Abstract: PathORAM is a popular security primitive for obfuscating memory access patterns from a secure processor to an insecure main memory. Emerging throughput multicore and GPU processors provide immense memory bandwidth via multiple on-chip memory controllers. PathORAM translates a single off-chip cache line access into ∼100 cache lines, thereby stressing the available memory bandwidth. However, current PathORAM scheme shows degradation of bandwidth utilization with an increase in the number of memory controllers. This deprivation in bandwidth utilization is primarily due to the fact that PathORAM falls short in proportionate distribution of memory accesses among all available on-chip memory controllers. This paper presents a novel ORAM path distribution scheme that ensures balanced load distribution among parallel on-chip memory controllers, and consequently improves secure processor performance by ∼24% over state-of-the-art PathORAM scheme.
Connecting the Dots: Privacy Leakage via Write-Access Patterns to the Main Memory
Published In: IEEE Transactions on Dependable and Secure Computing, 2017.

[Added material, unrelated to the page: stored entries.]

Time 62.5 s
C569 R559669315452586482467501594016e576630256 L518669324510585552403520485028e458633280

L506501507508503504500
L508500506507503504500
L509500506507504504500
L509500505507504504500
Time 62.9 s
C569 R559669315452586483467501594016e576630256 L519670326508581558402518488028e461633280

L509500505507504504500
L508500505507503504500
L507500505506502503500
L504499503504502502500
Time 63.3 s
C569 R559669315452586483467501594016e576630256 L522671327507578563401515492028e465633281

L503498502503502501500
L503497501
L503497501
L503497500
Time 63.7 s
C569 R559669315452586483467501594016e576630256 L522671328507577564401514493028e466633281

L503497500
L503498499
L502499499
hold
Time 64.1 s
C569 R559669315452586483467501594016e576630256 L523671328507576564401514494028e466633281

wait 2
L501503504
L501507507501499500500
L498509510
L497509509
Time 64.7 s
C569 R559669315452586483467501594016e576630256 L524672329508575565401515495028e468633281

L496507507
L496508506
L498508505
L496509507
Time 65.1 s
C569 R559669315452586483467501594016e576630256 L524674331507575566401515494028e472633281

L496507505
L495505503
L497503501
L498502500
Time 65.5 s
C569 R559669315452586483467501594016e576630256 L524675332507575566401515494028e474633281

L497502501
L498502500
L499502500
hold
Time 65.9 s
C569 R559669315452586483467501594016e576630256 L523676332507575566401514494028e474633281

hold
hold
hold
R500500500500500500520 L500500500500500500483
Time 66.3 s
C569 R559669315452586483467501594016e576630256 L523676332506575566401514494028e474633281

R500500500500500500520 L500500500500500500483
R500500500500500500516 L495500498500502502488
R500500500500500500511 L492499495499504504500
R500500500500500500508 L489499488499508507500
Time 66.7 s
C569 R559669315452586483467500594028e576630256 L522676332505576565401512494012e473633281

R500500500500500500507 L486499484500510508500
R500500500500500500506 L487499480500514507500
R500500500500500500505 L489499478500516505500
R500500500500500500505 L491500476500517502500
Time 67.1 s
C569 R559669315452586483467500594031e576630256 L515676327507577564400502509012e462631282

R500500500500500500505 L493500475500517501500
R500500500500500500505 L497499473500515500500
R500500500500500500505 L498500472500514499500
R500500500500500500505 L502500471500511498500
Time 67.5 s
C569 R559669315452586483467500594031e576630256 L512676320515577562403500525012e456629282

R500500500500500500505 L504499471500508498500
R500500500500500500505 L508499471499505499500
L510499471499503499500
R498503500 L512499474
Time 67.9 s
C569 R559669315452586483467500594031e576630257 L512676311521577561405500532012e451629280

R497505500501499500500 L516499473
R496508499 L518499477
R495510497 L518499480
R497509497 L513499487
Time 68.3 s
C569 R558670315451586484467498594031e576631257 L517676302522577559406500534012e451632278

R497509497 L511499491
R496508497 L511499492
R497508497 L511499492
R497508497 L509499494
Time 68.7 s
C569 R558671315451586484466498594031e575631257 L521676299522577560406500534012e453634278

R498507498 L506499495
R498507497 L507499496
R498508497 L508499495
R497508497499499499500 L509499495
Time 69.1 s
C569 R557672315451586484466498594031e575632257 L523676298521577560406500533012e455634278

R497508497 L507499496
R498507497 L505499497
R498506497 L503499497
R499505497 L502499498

Abstract: Data-dependent access patterns of an application to an untrusted storage system are notorious for leaking sensitive information about the user’s data. Previous research has shown how an adversary capable of monitoring both read and write requests issued to the memory can correlate them with the application to learn its sensitive data. However, information leakage through only the write access patterns is less obvious and not well studied in the current literature. In this work, we demonstrate an actual attack on power-side-channel resistant Montgomery’s ladder based modular exponentiation algorithm commonly used in public key cryptography. We infer the complete 512-bit secret exponent in ~3-5 minutes by virtue of just the write access patterns of the algorithm to the main memory. In order to learn the victim algorithm’s write access patterns under realistic settings, we exploit a compromised DMA device to take frequent snapshots of the application’s address space, and then run a simple differential analysis on these snapshots to find the write access sequence. The attack has been shown on an Intel Core(TM) i7-4790 3.60GHz processor based system. We further discuss a possible attack on McEliece public-key cryptosystem that also exploits the write-access patterns to learn the secret key.
Leveraging Hardware Isolation for Process Level Access Control & Authentication
Published In: ACM Symposium on Access Control Models and Technologies, 2017.
Abstract: Critical resource sharing among multiple entities in a processing system is inevitable, which in turn calls for the presence of appropriate authentication and access control mechanisms. Generally speaking, these mechanisms are implemented via trusted software “policy checkers” that enforce certain high level application-specific “rules” to enforce a policy. Whether implemented as operating system modules or embedded inside the application ad hoc, these policy checkers expose additional attack surface in addition to the application logic. In order to protect application software from an adversary, modern secure processing platforms, such as Intel’s Software Guard Extensions (SGX), employ principled hardware isolation to offer secure software containers or enclaves to execute trusted sensitive code with some integrity and privacy guarantees against a privileged software adversary. We extend this model further and propose using these hardware isolation mechanisms to shield the authentication and access control logic essential to policy checker software. While relying on the fundamental features of modern secure processors, our framework introduces productive software design guidelines which enable a guarded environment to execute sensitive policy checking code -- hence enforcing application control flow integrity -- and afford flexibility to the application designer to construct appropriate high-level policies to customize policy checker software.